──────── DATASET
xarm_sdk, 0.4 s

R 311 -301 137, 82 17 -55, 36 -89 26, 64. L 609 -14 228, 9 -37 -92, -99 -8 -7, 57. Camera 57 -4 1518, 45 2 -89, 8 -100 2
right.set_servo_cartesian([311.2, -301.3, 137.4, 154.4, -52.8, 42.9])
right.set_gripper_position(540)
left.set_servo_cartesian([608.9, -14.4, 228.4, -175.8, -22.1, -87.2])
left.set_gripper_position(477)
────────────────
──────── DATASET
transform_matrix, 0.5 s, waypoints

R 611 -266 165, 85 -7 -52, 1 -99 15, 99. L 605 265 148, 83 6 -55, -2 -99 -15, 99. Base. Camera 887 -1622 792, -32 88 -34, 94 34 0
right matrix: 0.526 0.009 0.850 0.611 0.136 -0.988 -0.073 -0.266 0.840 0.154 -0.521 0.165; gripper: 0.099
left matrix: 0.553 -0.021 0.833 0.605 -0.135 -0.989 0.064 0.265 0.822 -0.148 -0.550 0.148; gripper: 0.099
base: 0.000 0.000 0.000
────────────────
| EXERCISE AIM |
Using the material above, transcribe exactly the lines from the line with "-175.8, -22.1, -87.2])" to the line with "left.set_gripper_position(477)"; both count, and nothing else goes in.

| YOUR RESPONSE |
left.set_servo_cartesian([608.9, -14.4, 228.4, -175.8, -22.1, -87.2])
left.set_gripper_position(477)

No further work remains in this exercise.